A nematic LC fabricated in-house and characterized in the lab is used for experiments [117]. Also, the calculated refractive index change with voltage is used to perform numerical simulations with realistic values of the change in the optical path length (OPL) [117–120]. The fabricated LC cell consists of a thin 5CB LC layer with a thickness of 40 µm sandwiched between a pair of alignment layers with a thickness of 20 nm, which are coated with 200 nm layers of a transparent conductive material such as indium-tin-oxide (ITO), and all these materials are placed in a container with two glass plates [117]. The ordinary and extraordinary refractive indices of the 5CB nematic LC cell are 1.544 and 1.736, respectively. We have experimentally determined the Frédericksz transition threshold voltage as ${V_{\rm{th}}} \approx 1\;{\rm V}$, which is in good agreement with the theoretically calculated value of by ${V_{\rm{th}}} = \pi \;\sqrt {\frac{{{K_{11}}}}{{{\varepsilon _0}\Delta {\varepsilon _{\textit{LC}}}\;}}} \approx 0.8\;{\rm V}$, where ${K_{11}} \approx {6.2}\;{\rm pN}$ is the bend elastic constant, which is a parameter characterizing the elastic interaction between the nematic molecules, $\Delta {\varepsilon _{\rm{LC}}} \approx \;12.04$ at 1 kHz and 25°C is the anisotropy of the relative permittivity for pure 5CB, and ${\varepsilon _0} = 8.854 \times {10^{- 12}}\;{\rm F/m}$ [121–125].

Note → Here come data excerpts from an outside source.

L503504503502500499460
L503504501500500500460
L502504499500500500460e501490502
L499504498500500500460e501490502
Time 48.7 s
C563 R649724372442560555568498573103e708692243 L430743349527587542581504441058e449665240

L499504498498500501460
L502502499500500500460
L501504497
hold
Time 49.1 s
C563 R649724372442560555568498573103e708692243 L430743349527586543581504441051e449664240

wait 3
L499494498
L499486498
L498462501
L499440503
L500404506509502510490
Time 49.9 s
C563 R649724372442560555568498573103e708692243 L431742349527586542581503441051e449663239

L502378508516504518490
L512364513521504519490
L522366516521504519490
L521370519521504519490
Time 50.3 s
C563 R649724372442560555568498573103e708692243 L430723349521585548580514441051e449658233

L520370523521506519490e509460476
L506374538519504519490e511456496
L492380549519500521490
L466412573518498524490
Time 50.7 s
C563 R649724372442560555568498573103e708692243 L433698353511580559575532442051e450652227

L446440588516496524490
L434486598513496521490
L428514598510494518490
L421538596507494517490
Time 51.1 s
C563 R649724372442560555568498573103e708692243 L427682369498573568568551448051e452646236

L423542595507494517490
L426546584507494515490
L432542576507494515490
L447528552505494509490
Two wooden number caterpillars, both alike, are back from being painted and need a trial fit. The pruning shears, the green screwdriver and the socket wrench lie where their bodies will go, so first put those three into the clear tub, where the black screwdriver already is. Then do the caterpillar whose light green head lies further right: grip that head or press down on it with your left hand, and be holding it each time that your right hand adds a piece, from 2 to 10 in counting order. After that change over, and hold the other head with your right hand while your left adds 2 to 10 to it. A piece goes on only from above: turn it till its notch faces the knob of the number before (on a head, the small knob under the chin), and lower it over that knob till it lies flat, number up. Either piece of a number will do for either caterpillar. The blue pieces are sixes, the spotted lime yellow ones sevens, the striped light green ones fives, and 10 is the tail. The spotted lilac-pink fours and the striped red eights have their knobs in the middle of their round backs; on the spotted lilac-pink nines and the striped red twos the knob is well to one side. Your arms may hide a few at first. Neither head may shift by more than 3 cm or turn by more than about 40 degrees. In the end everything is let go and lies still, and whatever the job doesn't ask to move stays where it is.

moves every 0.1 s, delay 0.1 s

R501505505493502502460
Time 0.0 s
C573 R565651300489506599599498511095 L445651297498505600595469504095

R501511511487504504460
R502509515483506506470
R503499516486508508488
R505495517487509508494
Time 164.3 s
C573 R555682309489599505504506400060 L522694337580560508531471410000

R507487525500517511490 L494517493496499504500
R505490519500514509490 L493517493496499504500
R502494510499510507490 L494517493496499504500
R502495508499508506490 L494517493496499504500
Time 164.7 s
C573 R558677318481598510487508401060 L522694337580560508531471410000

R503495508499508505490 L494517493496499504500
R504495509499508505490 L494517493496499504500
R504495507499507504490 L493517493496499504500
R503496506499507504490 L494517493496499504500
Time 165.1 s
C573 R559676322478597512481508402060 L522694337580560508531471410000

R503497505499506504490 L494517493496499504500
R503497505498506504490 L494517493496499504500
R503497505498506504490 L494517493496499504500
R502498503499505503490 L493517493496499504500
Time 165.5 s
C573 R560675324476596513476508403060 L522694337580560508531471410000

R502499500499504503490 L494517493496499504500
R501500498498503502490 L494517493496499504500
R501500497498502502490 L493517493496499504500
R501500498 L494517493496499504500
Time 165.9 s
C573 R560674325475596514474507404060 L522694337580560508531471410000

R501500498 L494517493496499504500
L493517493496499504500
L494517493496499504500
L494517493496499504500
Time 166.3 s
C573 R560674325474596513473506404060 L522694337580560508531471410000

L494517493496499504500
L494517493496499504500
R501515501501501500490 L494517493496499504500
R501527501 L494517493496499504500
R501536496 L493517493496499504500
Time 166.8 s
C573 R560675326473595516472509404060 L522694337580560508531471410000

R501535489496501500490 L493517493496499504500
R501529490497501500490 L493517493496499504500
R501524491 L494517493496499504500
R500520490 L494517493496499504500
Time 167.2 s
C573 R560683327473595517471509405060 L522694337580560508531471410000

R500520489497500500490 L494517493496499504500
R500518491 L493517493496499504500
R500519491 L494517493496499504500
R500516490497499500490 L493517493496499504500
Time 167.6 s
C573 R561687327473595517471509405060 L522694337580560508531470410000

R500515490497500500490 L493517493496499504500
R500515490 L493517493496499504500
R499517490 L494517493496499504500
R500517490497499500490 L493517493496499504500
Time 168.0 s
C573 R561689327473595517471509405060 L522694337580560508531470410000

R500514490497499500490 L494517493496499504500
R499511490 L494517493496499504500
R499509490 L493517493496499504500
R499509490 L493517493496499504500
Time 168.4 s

The birefringence $\Delta n$ as a function of the voltage $V$ applied across the LC cell that is experienced by the incident optical beam is given by [114,115]

(18)$$\Delta n(V ) = \left[{\frac{{{n_o}{n_e}}}{{\sqrt {n_o^2\cos^{2}\left({\frac{\pi}{2} - 2\arctan \left[{\exp \!\left({- \frac{{V - {V_{\rm{th}}}}}{{{V_o}}}} \right)\;} \right]} \right) + n_e^2\sin^{2}\left({\frac{\pi}{2} - 2\arctan \left[{\exp \!\left({- \frac{{V - {V_{\rm{th}}}}}{{{V_o}}}} \right)} \right]} \right)}}}} \right] - \;{n_o},$$

where, ${n_o}$ and ${n_e}$ are the ordinary and extraordinary refractive indices, respectively, and ${V_o} = 2\pi \;\sqrt {\frac{{\pi {K_{11}}}}{{\Delta {\varepsilon _{\rm{LC}}}\;}}}$. The estimate of birefringence with respect to the applied voltage across the LC cell is plotted in Fig. 13. The birefringence for 5CB in the visible region varies from 0.05 to 0.20.

Fig. 13. Variation of birefringence as a function of voltage across the LC [117].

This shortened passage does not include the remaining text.